Так минули два года. Когда какие-то дела требовали от бабушки выйти на улицу, мы всегда устраивали так, чтобы ей не пришлось этого делать. Но вдруг в августе 1993-го, когда понадобилось переоформить ее пенсию, бабушка Таня сказала, что пойдет сама, нужно только ее проводить, помочь дойти.

Отец с матерью обрадовались, они увидели в этом знак, что бабушка Таня начинает поправляться, у нее появились силы; а я не мог понять, что произошло, ведь я чувствовал, что ничего внутри бабушки не поменялось; она так же слаба, как и день, и два, и неделю назад.

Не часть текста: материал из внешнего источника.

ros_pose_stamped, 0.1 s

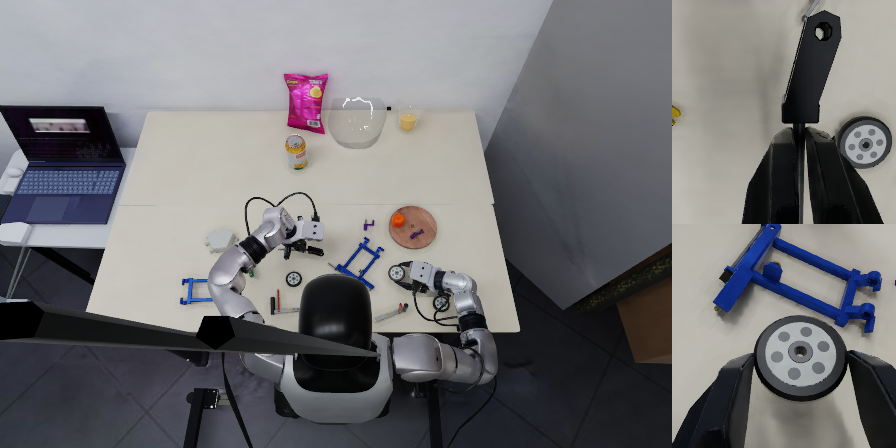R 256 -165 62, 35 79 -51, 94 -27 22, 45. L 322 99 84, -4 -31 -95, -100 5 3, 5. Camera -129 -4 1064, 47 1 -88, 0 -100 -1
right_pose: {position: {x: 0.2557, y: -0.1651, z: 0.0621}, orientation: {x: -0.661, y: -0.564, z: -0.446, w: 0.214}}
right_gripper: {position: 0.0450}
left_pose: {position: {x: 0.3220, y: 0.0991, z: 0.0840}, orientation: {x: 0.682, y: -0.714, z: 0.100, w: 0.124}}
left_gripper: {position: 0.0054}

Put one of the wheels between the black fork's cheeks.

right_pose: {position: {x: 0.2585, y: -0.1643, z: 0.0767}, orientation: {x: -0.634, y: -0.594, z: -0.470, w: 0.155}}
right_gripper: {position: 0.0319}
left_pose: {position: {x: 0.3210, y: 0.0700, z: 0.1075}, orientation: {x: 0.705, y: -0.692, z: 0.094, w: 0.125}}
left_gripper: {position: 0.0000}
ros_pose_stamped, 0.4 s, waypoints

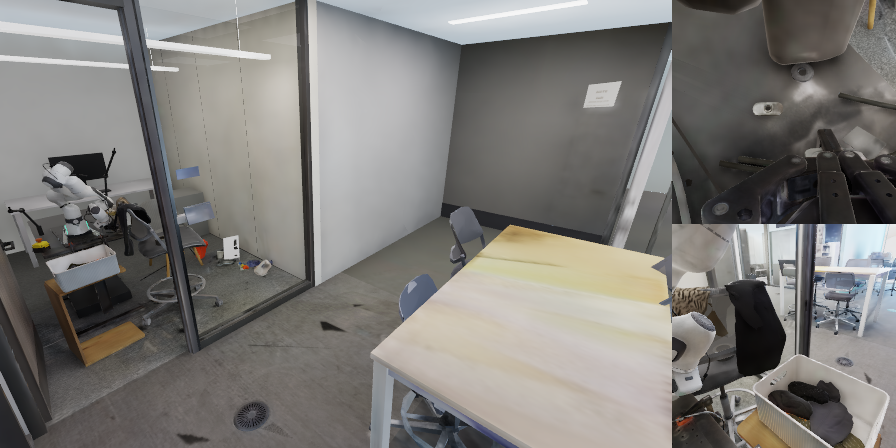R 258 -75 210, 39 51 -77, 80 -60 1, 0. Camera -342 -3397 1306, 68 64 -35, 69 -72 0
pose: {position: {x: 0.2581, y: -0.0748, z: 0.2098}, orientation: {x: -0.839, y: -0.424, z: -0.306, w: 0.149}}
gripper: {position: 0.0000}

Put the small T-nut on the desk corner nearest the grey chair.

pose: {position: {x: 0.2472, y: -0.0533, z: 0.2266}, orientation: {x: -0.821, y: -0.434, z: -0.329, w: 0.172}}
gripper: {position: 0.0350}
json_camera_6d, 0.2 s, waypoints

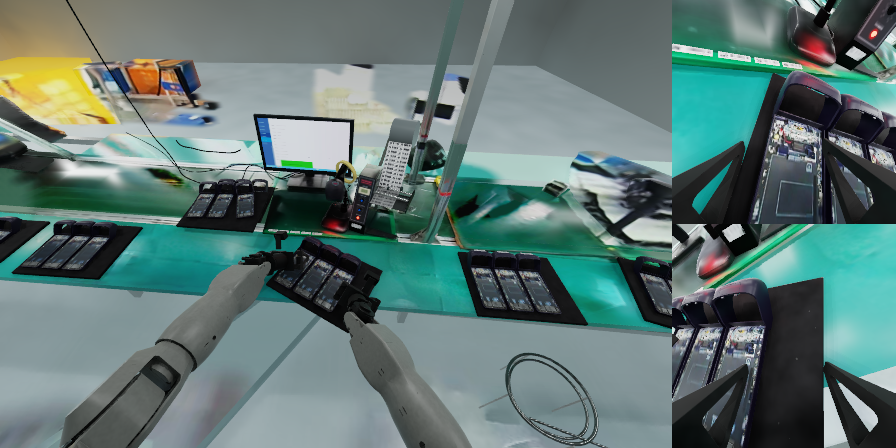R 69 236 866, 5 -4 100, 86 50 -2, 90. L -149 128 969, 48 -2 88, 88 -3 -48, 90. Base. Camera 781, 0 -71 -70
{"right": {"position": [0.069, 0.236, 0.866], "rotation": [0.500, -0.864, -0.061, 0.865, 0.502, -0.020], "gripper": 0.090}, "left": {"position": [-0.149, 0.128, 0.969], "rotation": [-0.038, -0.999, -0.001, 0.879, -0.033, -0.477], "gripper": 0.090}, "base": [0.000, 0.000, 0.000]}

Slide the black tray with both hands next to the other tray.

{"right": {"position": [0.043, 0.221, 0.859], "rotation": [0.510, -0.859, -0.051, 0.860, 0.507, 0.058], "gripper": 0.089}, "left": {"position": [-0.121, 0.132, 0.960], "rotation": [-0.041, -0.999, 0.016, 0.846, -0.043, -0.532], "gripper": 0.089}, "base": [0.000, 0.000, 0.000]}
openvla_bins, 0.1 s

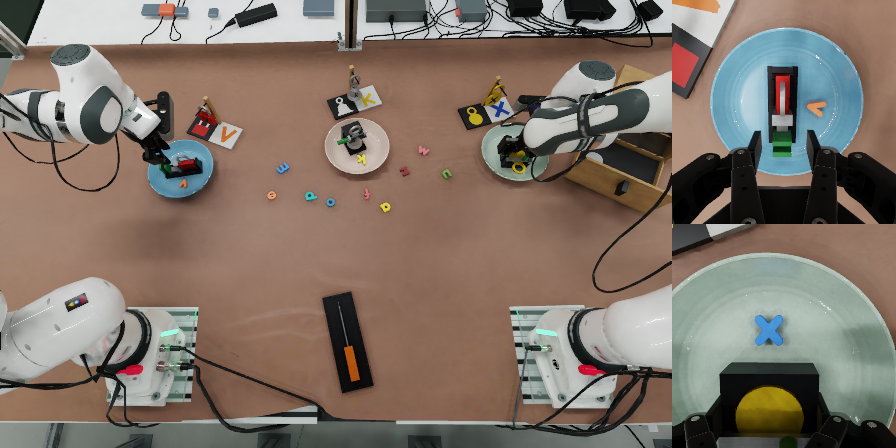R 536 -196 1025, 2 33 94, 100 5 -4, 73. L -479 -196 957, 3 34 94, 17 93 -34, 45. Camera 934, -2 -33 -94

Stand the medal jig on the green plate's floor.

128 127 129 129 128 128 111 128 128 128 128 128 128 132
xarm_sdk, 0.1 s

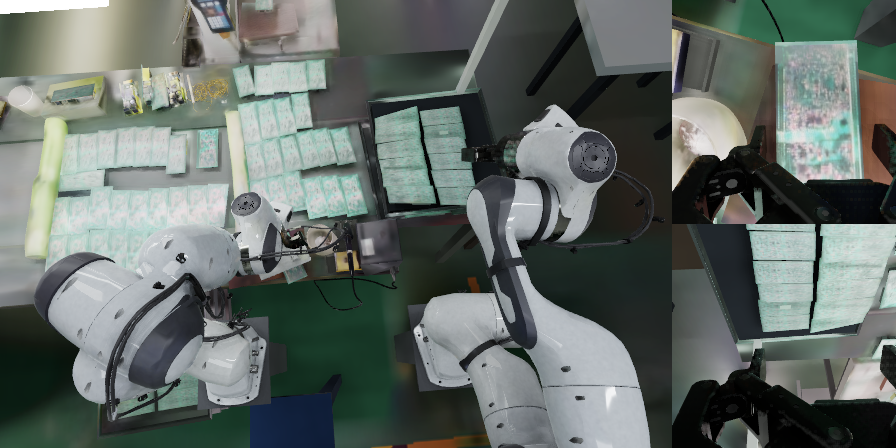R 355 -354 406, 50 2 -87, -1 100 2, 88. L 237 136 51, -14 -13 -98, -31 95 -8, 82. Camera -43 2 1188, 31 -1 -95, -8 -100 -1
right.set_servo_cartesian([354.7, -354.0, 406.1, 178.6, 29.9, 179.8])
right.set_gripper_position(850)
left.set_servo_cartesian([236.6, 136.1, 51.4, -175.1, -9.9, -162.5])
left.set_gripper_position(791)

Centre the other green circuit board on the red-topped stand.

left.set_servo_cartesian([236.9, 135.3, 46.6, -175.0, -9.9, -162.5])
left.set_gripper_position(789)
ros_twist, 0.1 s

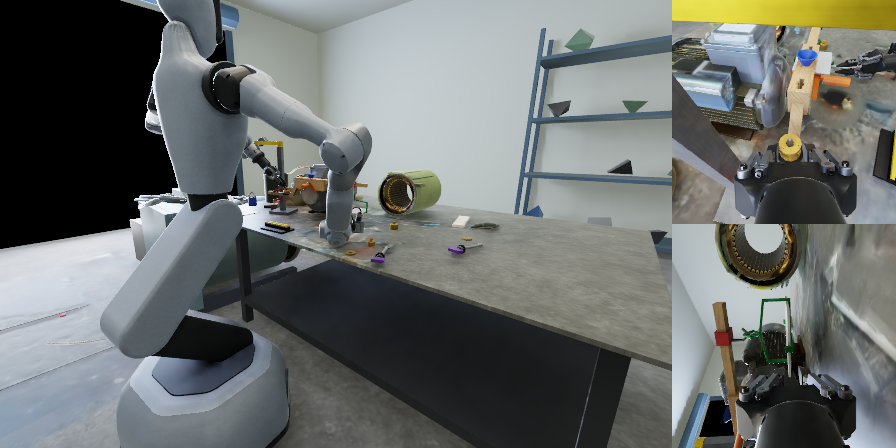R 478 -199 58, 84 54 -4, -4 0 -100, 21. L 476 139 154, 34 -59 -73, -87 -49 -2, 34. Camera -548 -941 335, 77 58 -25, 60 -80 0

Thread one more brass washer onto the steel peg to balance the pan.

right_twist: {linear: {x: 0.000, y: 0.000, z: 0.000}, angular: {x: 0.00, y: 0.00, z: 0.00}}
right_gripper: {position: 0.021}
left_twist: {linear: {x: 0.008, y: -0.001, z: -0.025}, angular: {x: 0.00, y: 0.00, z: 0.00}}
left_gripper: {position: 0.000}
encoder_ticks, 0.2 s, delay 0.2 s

Сопровождать бабушку выпало мне. Мы вышли на улицу, где она не была два года. Шагала она медленно, будто давая старым ботинкам время осознать, что их снова надели. Мы миновали песочницу, навес для домино, развешанное на веревках белье, вышли на проезжую дорогу, пошли по тротуару; я вел бабушку под руку. Около овощного магазина она попросила меня провести ее внутрь; я удивился, что может быть интересного в картошке и свекле, но просьбу выполнил. Потом мы заглянули в парикмахерскую, в магазин электротоваров, в булочную и даже в библиотеку. Я не мог догадаться, зачем это бабушке, чувствовал странную тревогу, но она была так мягка, так настойчива в своей мягкости, что я послушно выполнял все ее просьбы. Бабушка изучала цены, листала газеты, смотрела на новые прически; неужели, неужели она и вправду в один момент возвратилась к жизни?